Major sporting events have been canceled or postponed including the Summer Olympics. That’s a big deal! Except when during the world wars of 1916, 1940, and 1944 an Olympic postponement has never happened before. Many of the things unfolding right now never happened in recent modern times – flights halted, borders closed, forced work and study from home rules – it’s mind-boggling what this virus affected everyone.

To help “flatten the curve”, governments are asking all their citizens to maintain social distancing to help prevent further infections. Almost all countries already issued a national state of emergencies and few even took draconian measures such as lockdowns. The known cases of COVID-19 have now gone up to more than two million and 160,000 deaths.

If we’re lucky enough to be spared catching the virus, there’s no denying that its economic repercussions and impact on people’s finances will hit us one way or the other – some in major ways. Even with the financial stimulus given by the world’s governments, the global pandemic’s effect on personal finance is substantial. Based on a recent Pew Research Center survey, almost nine out of ten American adults say their personal life has changed as a result of the COVID-19 outbreak, with 44% say their life has been affected in a major way.

The decision to close schools and daycares creates several problems in the community and the families impacted by it. For parents who can’t work from home – such as those employed in the health sector and working in industries that are considered essential – staying at home to be their children’s caretaker while school is out means the risk of losing their income. With no one to drop the children to, they can’t be left home unsupervised. And there’s the issue of food. In America, there are almost 30 million children that depend on the school lunch program and with no steps taken to continue to feed them, the thought that they will go hungry is heartbreaking.

One of the greatest dilemmas that most people worry about right now is their debt. With massive job losses and pay cuts across industries, their looming due dates for credit card payment, student loans, and other personal debts will still happen. Although many of these borrowers have been carrying the balance for more than a year and one might think they should be able to manage payments by now, the financial crisis disrupts their income, hence the risk of penalties is unavoidable for many. With interest rates that can be as much as 25%, missing even one payment can create compounding penalties.

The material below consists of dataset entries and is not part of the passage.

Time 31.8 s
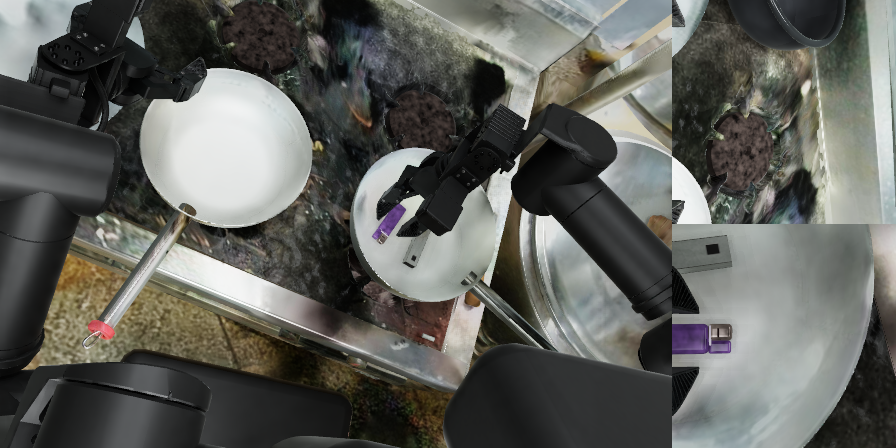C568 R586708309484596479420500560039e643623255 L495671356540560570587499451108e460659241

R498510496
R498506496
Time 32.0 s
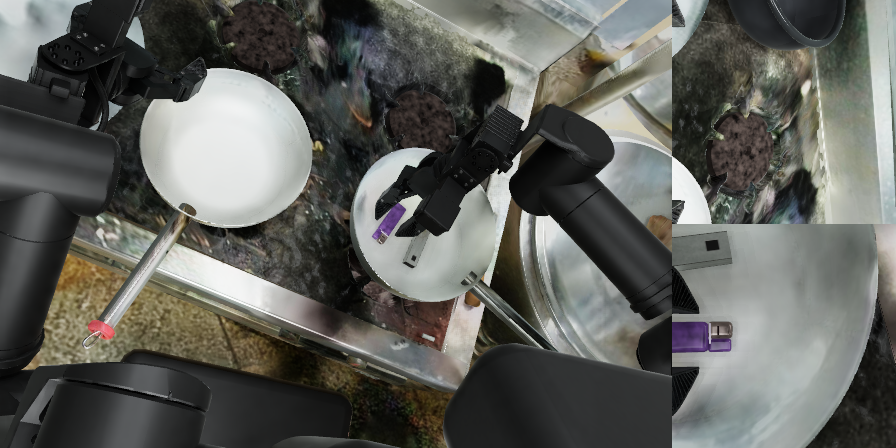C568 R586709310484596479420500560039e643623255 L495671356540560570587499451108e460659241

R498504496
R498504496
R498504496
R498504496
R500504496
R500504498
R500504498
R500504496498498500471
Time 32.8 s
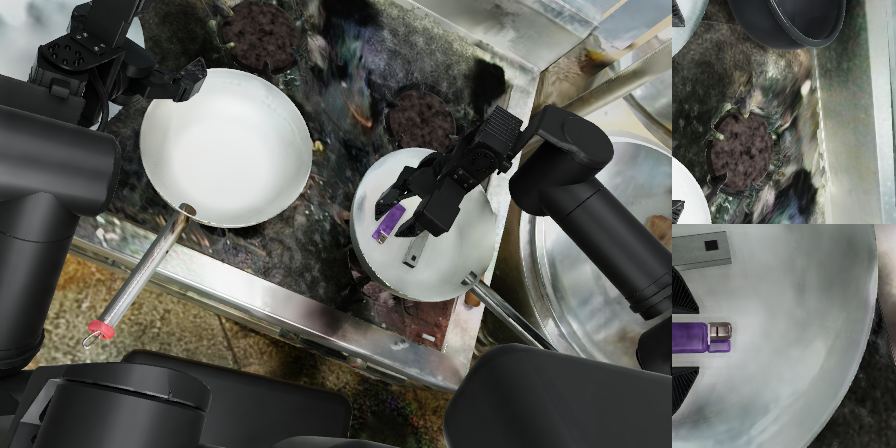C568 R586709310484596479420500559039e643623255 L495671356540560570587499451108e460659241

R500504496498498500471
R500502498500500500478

For homeowners, the risk of homelessness and foreclosure are real. During the 2007 recession, many people lost their jobs that resulted in numerous defaults. This caused the housing market to plummet and created a ripple effect throughout the entire financial world. With the housing market crash looming again because of the Coronavirus, governments are urged to take action. In Italy, mortgage payments have been suspended for homeowners affected by the lockdown. Many banks and lenders across the world defer mortgage and loan repayments for up to three to six months for qualified customers. During this tough time, commercial and residential landlords also offer rent concessions or extensions to their tenants which brings financial relief.